In any-case, the fact remains they in fact DO NOT KNOW if the Republican deaths were vaccinated. They are assuming as much. That is just the 1st major flaw in this. Second is that, as I mentioned, the disparity between voter pools seem large. It would be worth knowing exactly how many of where they pulled records.
Now that I think about it, I think even your question to me is wrong. Quantitative is based on real numbers. They stated they didnt have individual vaccine records. In the article you linked, they made this statement. "Despite the fact that the initial runs of Covid-19 vaccines were developed during Donald Trump’s administration, many Republicans and conservatives refused innoculation. Response to the coronavirus pandemic was politicised, resulting in many Republicans refusing to take the vaccine, either as a result of misinformation spread by conspiracy communities and right-wing media figures and lawmakers, or simply due to a lack of trust in the Biden administration." This isn't quantitative and fits the definition of qualitative; you know because this is subjective. The above, that I got from your link, is an observation. Qualitative research is based on obsevractions which are subjective. For example, you think we almost lost our country on Jan 6th when reality is we did not come close. They are mixing the two together. (which you can do btw) So in summary. They took public voter rolls, public death records and then guessed that because they voted red, they didnt take the clot shot because of politics. Which seems odd because many republicans here on this forum took the shot. For example, my entire family votes Red. I am the only member to have NOT taken it. You want so bad for your imagination to be true. It took me all of 15 minutes to blow holes in this.

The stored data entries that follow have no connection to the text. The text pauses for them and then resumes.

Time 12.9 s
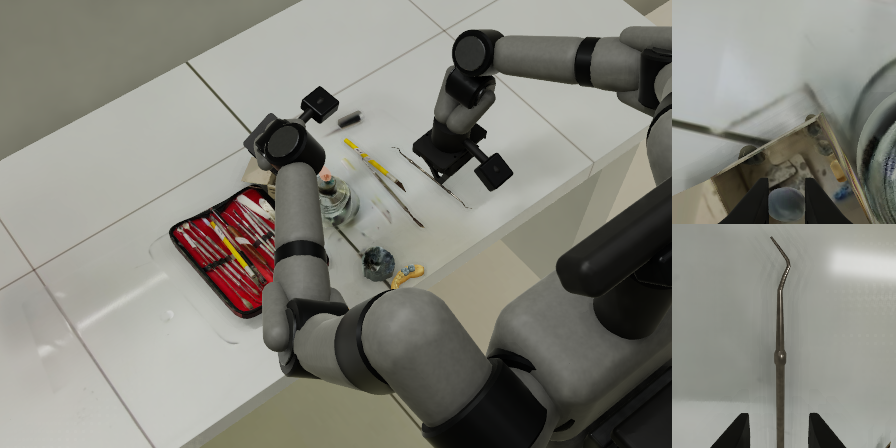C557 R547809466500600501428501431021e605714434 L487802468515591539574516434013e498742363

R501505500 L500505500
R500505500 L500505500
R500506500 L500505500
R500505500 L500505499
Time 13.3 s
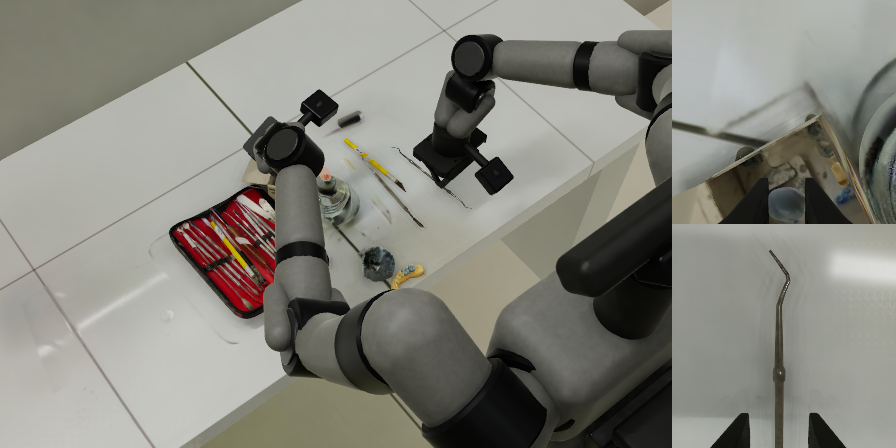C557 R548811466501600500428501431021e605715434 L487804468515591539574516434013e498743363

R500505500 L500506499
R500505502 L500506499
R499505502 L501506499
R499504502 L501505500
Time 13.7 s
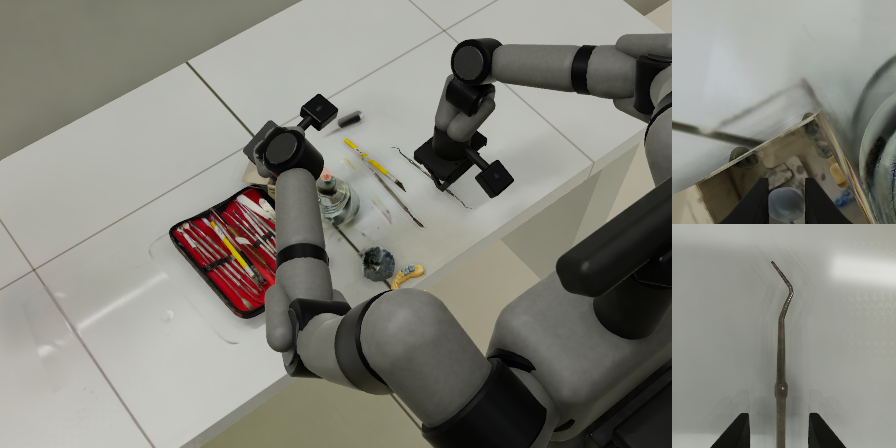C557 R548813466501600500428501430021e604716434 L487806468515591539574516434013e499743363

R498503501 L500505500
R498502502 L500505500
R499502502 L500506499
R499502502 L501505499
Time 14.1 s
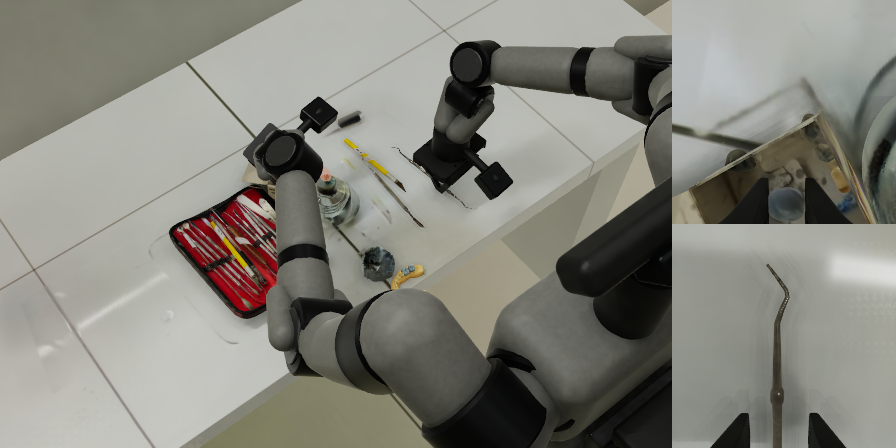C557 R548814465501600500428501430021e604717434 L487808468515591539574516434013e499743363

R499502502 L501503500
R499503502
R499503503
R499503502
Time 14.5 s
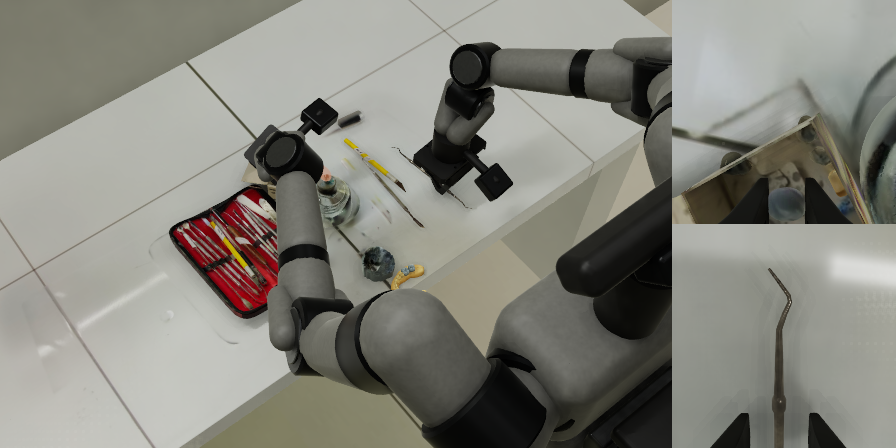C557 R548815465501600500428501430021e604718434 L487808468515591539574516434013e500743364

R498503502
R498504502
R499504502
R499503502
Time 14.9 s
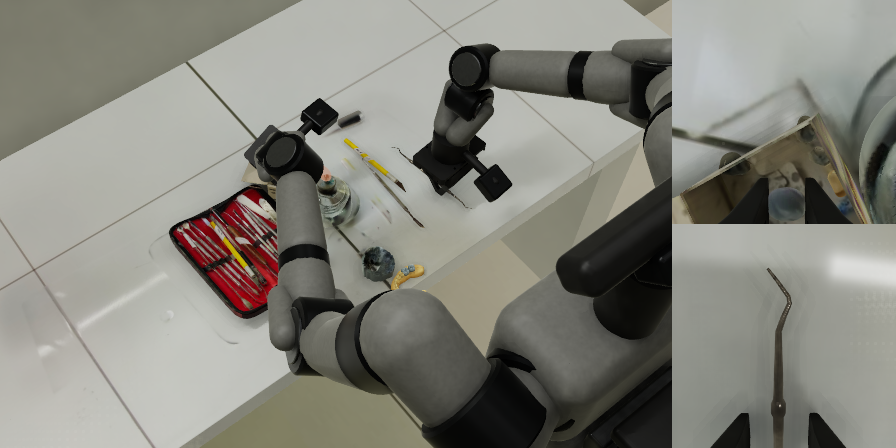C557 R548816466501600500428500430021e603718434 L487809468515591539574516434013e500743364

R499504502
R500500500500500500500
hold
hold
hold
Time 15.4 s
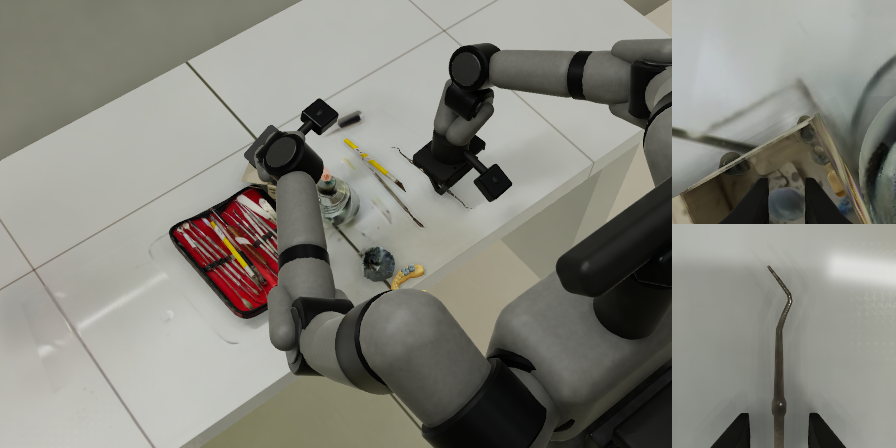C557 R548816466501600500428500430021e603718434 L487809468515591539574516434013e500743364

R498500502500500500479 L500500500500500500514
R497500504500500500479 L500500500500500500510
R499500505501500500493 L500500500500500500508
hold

Here is more "data" for you. Florida released numbers that their population is 69% vaccinated. Florida has a population of 21.78 million Here are their latest voter registration numbers. If truly looking at Quantitative reasoning only, meaning to leave subjectivity out of it. It is MORE LIKELY that Florida republicans are vaccinated than not. This is CDC data by age group. Florida's average age is around 42. So based on this and the above, it is even MORE LIKELY that Florida's republicans got the clot shot.
Also to note, Florida's population gets more red the older it gets. Do what you will with that. Can spin it a few ways, but that isn't objective.

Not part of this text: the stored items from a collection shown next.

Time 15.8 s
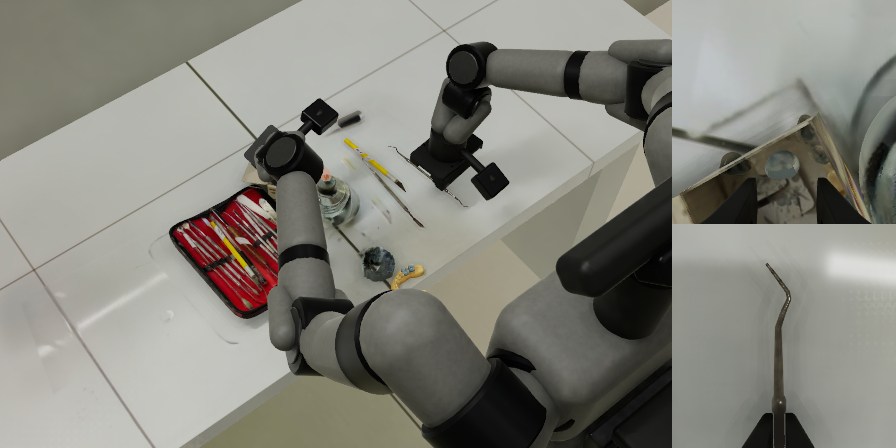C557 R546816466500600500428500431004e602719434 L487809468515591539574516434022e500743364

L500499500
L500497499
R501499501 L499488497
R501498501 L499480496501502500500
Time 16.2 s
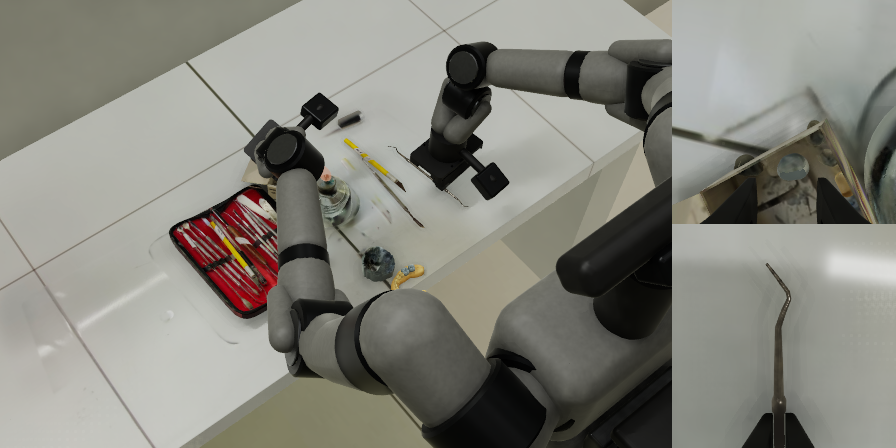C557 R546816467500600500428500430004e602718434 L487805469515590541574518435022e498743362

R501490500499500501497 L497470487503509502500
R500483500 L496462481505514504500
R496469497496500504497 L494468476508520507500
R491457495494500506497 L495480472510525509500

i didnt say you did, i like to ask questions and clarify. its good these people died? its a "good riddance" as you say? you are pleased by the death of these people and them having left families behind. i know a guy who died, my best friend's cousin who i knew growing up. he was a nice guy. republican for sure (and overweight and diabetic). i would never say good riddance about him, regardless of his politics. i dont think of politics in these terms, and i think anyone who frames things this way is a real fucking asshole, to be honest.
Like I said, you don't know what you're talking about. Probabilities ARE facts. In fact, society itself runs on probabilistic determinations.
Well, you're wrong. From the study: "Our approach estimates “excess death rates” as the percent increase in deaths above expected deaths that are due to seasonality, geographic location, party affiliation, and age." So, you were just mouthing off. You knocked YOURSELF out.